A gravação do pianista a que Gavin se refere está em "... E deixa o relógio andar!", disco lançado em 1971 e um dos destaques da coleção. Boa parte da série, aliás, é formada por grupos de samba-jazz, uma das paixões do baterista do Titãs. Mas eles foram relançados não apenas pelo impulso de fã do organizador.

- Procurei saber que relançamentos eram mais esperados pelo público interessado nesse tipo de disco. Conversei com pessoas no Japão, na Europa e nos Estados Unidos e cheguei aos 25 títulos assim - conta Gavin.

Além dos trios (Sambacana, Sambrasa, Bossa Jazz, Zimbo), quartetos e quintetos do gênero, a série passeia por outras áreas. Tem o Tom Zé ("Nave Maria") e o Tim Maia já citados, e outros como um Marcos Valle fase pop ("Vontade de rever você"), um exemplar do violão inventivo e sem virtuosismos frouxos de Rosinha de Valença, um psicodélico Alceu Valença em seu primeiro trabalho solo ("Molhado de suor"), um time dos sonhos de sambistas no Conjunto A Voz do Morro (formado por, entre outros, Paulinho da Viola, Elton Medeiros, Jair do Cavaquinho e Zé Ketti). Em meio a essas muitas horas de música boa, os CDs que prometem tocar mais fundo trintões e quarentões são os relançamentos infantis.

"Sítio do Picapau Amarelo" causa um certo estranhamento, se pensarmos que é direcionado a crianças. Não por Gilberto Gil e sua música-título ou por "Tia Nastácia", de Dorival Caymmi, que como outras da trilha unem inteligência e um inegável apelo infantil em sua aparente simplicidade. Mas há o concretismo hippie dos Doces Bárbaros ("Peixe"), a densidade suburbana de João Bosco e Aldir Blanc ("Visconde de Sabugosa"), a dureza sertaneja de Geraldo Azevedo ("Arraial dos tucanos") e um ponto de macumba de Marlui Miranda e Jards Macalé ("Tio Barnabé"). Já "Vila Sésamo", em suas doces melodias e arranjos divertidos, fala mais diretamente aos pequenos. Os irmãos Marcos e Paulo Cesar Valle assinam 13 das 14 faixas - uma delas com um terceiro parceiro, Nelson Motta.

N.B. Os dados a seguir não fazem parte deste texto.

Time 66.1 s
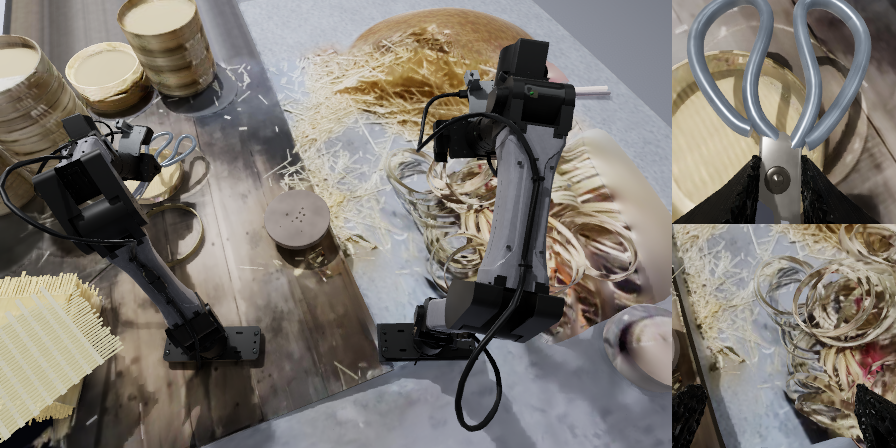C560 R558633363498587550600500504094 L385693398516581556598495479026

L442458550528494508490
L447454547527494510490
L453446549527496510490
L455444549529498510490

- A trilha de "Sítio do Picapau Amarelo" é mais heterogênea e funcionou muito bem com o programa de TV - comenta Gavin. - A de "Vila Sésamo", no sentido musical, é mais infantil. Minha filha de três anos, por exemplo, adorou. O mais importante, porém, é que essas músicas remetem muito fortemente a toda uma época, pelos arranjos, mas também pela sua presença na memória de uma geração. Ele não era assistido só pelas crianças. Eu tinha 14 anos e via sempre! Outro dia pus para tocar numa festa aqui em casa e pessoas da minha idade literalmente começaram a chorar.

"Vila Sésamo" é um dos mais raros do pacote, mas Gavin destaca os de Osmar Milito, Sambrasa Trio (com Hermeto Paschoal e Airto Moreira) e o do Brazilian Octopus (também com Hermeto em sua formação).

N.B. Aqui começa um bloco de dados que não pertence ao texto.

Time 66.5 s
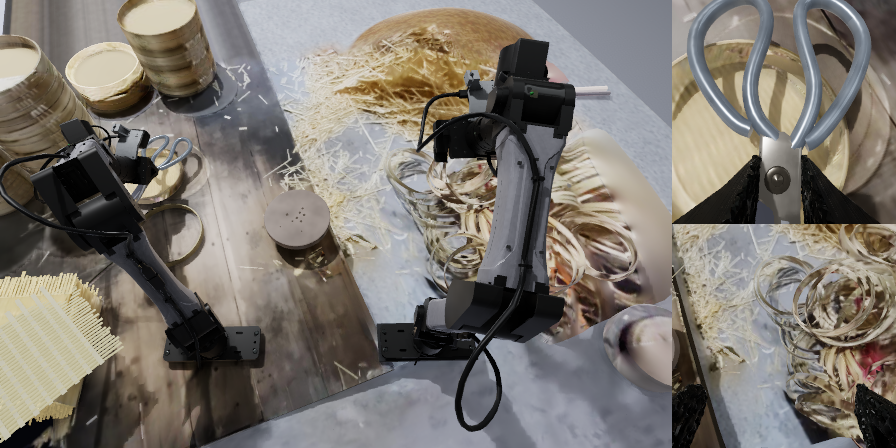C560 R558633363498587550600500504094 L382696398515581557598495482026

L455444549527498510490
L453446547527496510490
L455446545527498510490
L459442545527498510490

- Já vi o vinil do Brazilian Octopus ser vendido por R$ 1.500 reais num sebo em São Paulo. E o de Osmar Milito é ainda mais caro. Simplesmente ninguém tem.

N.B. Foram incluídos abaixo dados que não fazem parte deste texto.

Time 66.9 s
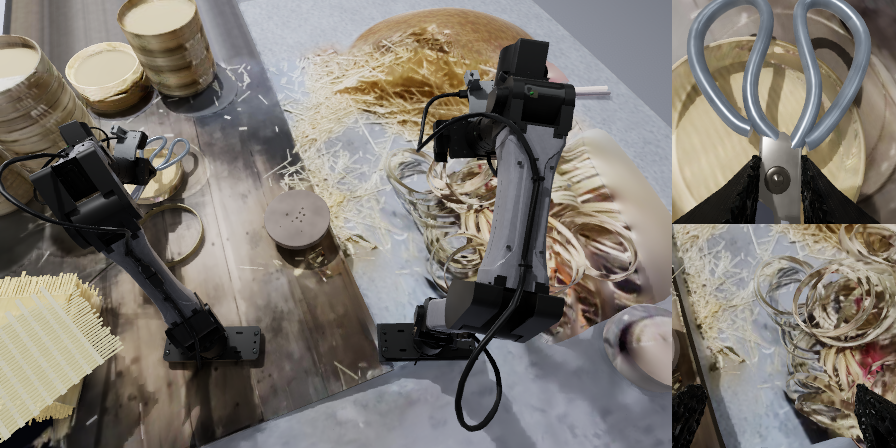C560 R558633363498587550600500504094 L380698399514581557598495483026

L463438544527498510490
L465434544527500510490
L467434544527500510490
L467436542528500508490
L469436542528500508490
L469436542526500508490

Os relançamentos trazem as capas originais (e as contracapas, no encarte), e fichas técnicas (que em muitos casos mereciam ser mais detalhadas, faixa a faixa). A pesquisa para o "Som Livre Masters" foi feita há cinco anos, mas apenas em 2005 a gravadora deu o sinal verde para o projeto. Dona dos fonogramas das gravadoras RGE, Som Maior e Fermata, a Som Livre tem um acervo mais rico do que sugerido pelo seu perfil atual, mais popular, identificado com as trilhas das novelas e programas da TV Globo. E Gavin garante que outras boas "novidades" podem sair de lá.

- Se tivermos uma segunda leva, o que deve acontecer, tem vários CDs já na lista. Francis Hime, a trilha da novela "Cuca legal", Joelho de Porco...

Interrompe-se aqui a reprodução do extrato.